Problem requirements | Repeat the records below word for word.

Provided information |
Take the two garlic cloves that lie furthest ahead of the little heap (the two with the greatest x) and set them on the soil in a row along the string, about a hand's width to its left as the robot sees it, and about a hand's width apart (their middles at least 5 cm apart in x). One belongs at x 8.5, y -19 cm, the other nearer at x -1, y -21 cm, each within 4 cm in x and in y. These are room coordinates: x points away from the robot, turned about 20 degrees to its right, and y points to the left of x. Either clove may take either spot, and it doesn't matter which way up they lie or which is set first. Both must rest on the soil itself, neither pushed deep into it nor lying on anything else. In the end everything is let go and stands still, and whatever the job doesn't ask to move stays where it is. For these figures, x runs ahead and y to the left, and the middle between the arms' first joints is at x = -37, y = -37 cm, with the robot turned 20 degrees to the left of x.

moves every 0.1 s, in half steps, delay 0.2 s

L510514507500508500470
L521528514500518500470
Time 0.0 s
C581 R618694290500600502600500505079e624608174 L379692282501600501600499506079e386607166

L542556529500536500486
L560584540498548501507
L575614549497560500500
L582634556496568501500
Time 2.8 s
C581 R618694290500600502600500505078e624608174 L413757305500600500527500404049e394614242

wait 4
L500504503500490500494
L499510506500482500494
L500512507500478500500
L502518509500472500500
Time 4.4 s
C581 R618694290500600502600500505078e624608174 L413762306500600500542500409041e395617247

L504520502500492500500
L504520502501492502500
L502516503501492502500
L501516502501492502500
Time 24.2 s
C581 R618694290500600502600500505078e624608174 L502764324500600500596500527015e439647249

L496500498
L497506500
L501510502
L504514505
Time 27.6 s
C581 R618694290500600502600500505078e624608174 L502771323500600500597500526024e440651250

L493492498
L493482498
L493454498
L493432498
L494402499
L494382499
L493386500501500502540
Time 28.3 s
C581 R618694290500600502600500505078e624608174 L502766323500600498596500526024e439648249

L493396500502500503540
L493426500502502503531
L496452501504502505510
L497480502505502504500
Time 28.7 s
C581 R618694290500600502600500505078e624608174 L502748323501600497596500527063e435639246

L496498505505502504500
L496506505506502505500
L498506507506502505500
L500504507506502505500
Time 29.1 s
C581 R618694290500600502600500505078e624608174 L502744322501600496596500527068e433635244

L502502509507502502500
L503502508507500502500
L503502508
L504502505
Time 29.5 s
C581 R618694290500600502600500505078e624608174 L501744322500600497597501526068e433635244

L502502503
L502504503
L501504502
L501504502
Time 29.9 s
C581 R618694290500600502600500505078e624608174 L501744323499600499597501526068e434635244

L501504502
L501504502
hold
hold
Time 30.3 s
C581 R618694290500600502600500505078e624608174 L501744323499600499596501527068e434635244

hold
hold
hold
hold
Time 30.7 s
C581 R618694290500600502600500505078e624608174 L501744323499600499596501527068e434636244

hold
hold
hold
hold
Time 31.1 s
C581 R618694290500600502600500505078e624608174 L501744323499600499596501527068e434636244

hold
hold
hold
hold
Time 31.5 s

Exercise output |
Take the two garlic cloves that lie furthest ahead of the little heap (the two with the greatest x) and set them on the soil in a row along the string, about a hand's width to its left as the robot sees it, and about a hand's width apart (their middles at least 5 cm apart in x). One belongs at x 8.5, y -19 cm, the other nearer at x -1, y -21 cm, each within 4 cm in x and in y. These are room coordinates: x points away from the robot, turned about 20 degrees to its right, and y points to the left of x. Either clove may take either spot, and it doesn't matter which way up they lie or which is set first. Both must rest on the soil itself, neither pushed deep into it nor lying on anything else. In the end everything is let go and stands still, and whatever the job doesn't ask to move stays where it is. For these figures, x runs ahead and y to the left, and the middle between the arms' first joints is at x = -37, y = -37 cm, with the robot turned 20 degrees to the left of x.

moves every 0.1 s, in half steps, delay 0.2 s

L510514507500508500470
L521528514500518500470
Time 0.0 s
C581 R618694290500600502600500505079e624608174 L379692282501600501600499506079e386607166

L542556529500536500486
L560584540498548501507
L575614549497560500500
L582634556496568501500
Time 2.8 s
C581 R618694290500600502600500505078e624608174 L413757305500600500527500404049e394614242

wait 4
L500504503500490500494
L499510506500482500494
L500512507500478500500
L502518509500472500500
Time 4.4 s
C581 R618694290500600502600500505078e624608174 L413762306500600500542500409041e395617247

L504520502500492500500
L504520502501492502500
L502516503501492502500
L501516502501492502500
Time 24.2 s
C581 R618694290500600502600500505078e624608174 L502764324500600500596500527015e439647249

L496500498
L497506500
L501510502
L504514505
Time 27.6 s
C581 R618694290500600502600500505078e624608174 L502771323500600500597500526024e440651250

L493492498
L493482498
L493454498
L493432498
L494402499
L494382499
L493386500501500502540
Time 28.3 s
C581 R618694290500600502600500505078e624608174 L502766323500600498596500526024e439648249

L493396500502500503540
L493426500502502503531
L496452501504502505510
L497480502505502504500
Time 28.7 s
C581 R618694290500600502600500505078e624608174 L502748323501600497596500527063e435639246

L496498505505502504500
L496506505506502505500
L498506507506502505500
L500504507506502505500
Time 29.1 s
C581 R618694290500600502600500505078e624608174 L502744322501600496596500527068e433635244

L502502509507502502500
L503502508507500502500
L503502508
L504502505
Time 29.5 s
C581 R618694290500600502600500505078e624608174 L501744322500600497597501526068e433635244

L502502503
L502504503
L501504502
L501504502
Time 29.9 s
C581 R618694290500600502600500505078e624608174 L501744323499600499597501526068e434635244

L501504502
L501504502
hold
hold
Time 30.3 s
C581 R618694290500600502600500505078e624608174 L501744323499600499596501527068e434635244

hold
hold
hold
hold
Time 30.7 s
C581 R618694290500600502600500505078e624608174 L501744323499600499596501527068e434636244

hold
hold
hold
hold
Time 31.1 s
C581 R618694290500600502600500505078e624608174 L501744323499600499596501527068e434636244

hold
hold
hold
hold
Time 31.5 s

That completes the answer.